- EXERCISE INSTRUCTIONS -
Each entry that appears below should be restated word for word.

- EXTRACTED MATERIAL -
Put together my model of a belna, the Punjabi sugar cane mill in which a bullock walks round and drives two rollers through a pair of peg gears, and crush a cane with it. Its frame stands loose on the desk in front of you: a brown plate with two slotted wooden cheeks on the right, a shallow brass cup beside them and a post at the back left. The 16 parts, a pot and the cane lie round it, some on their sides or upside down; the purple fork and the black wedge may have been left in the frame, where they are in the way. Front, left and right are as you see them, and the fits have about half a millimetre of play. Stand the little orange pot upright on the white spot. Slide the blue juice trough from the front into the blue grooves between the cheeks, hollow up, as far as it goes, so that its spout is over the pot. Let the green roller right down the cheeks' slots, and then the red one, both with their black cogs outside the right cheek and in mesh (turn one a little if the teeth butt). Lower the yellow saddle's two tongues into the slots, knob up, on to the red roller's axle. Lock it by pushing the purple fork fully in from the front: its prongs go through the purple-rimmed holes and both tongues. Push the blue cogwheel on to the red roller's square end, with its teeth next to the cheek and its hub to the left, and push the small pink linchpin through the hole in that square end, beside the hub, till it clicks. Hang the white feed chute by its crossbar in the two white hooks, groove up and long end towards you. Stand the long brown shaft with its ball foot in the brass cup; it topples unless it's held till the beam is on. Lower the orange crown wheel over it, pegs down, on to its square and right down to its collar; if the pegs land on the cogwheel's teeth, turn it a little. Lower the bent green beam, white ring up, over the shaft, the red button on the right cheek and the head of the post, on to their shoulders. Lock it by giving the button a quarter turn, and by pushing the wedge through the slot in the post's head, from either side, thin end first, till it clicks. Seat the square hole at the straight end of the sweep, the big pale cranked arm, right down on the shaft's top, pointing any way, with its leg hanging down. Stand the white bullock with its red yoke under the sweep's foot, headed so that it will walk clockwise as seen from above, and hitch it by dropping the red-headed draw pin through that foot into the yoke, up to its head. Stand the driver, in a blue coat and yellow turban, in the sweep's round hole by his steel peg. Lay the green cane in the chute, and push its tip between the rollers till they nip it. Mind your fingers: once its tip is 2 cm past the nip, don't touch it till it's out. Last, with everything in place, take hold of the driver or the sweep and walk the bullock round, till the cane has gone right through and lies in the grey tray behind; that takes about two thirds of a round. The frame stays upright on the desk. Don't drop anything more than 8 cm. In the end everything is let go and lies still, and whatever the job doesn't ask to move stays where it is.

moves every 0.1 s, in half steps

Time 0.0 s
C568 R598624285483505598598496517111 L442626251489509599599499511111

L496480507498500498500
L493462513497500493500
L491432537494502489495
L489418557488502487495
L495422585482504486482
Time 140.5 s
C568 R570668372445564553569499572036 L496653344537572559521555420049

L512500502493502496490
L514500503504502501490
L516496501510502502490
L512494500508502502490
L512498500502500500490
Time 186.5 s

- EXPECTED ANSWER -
Put together my model of a belna, the Punjabi sugar cane mill in which a bullock walks round and drives two rollers through a pair of peg gears, and crush a cane with it. Its frame stands loose on the desk in front of you: a brown plate with two slotted wooden cheeks on the right, a shallow brass cup beside them and a post at the back left. The 16 parts, a pot and the cane lie round it, some on their sides or upside down; the purple fork and the black wedge may have been left in the frame, where they are in the way. Front, left and right are as you see them, and the fits have about half a millimetre of play. Stand the little orange pot upright on the white spot. Slide the blue juice trough from the front into the blue grooves between the cheeks, hollow up, as far as it goes, so that its spout is over the pot. Let the green roller right down the cheeks' slots, and then the red one, both with their black cogs outside the right cheek and in mesh (turn one a little if the teeth butt). Lower the yellow saddle's two tongues into the slots, knob up, on to the red roller's axle. Lock it by pushing the purple fork fully in from the front: its prongs go through the purple-rimmed holes and both tongues. Push the blue cogwheel on to the red roller's square end, with its teeth next to the cheek and its hub to the left, and push the small pink linchpin through the hole in that square end, beside the hub, till it clicks. Hang the white feed chute by its crossbar in the two white hooks, groove up and long end towards you. Stand the long brown shaft with its ball foot in the brass cup; it topples unless it's held till the beam is on. Lower the orange crown wheel over it, pegs down, on to its square and right down to its collar; if the pegs land on the cogwheel's teeth, turn it a little. Lower the bent green beam, white ring up, over the shaft, the red button on the right cheek and the head of the post, on to their shoulders. Lock it by giving the button a quarter turn, and by pushing the wedge through the slot in the post's head, from either side, thin end first, till it clicks. Seat the square hole at the straight end of the sweep, the big pale cranked arm, right down on the shaft's top, pointing any way, with its leg hanging down. Stand the white bullock with its red yoke under the sweep's foot, headed so that it will walk clockwise as seen from above, and hitch it by dropping the red-headed draw pin through that foot into the yoke, up to its head. Stand the driver, in a blue coat and yellow turban, in the sweep's round hole by his steel peg. Lay the green cane in the chute, and push its tip between the rollers till they nip it. Mind your fingers: once its tip is 2 cm past the nip, don't touch it till it's out. Last, with everything in place, take hold of the driver or the sweep and walk the bullock round, till the cane has gone right through and lies in the grey tray behind; that takes about two thirds of a round. The frame stays upright on the desk. Don't drop anything more than 8 cm. In the end everything is let go and lies still, and whatever the job doesn't ask to move stays where it is.

moves every 0.1 s, in half steps

Time 0.0 s
C568 R598624285483505598598496517111 L442626251489509599599499511111

L496480507498500498500
L493462513497500493500
L491432537494502489495
L489418557488502487495
L495422585482504486482
Time 140.5 s
C568 R570668372445564553569499572036 L496653344537572559521555420049

L512500502493502496490
L514500503504502501490
L516496501510502502490
L512494500508502502490
L512498500502500500490
Time 186.5 s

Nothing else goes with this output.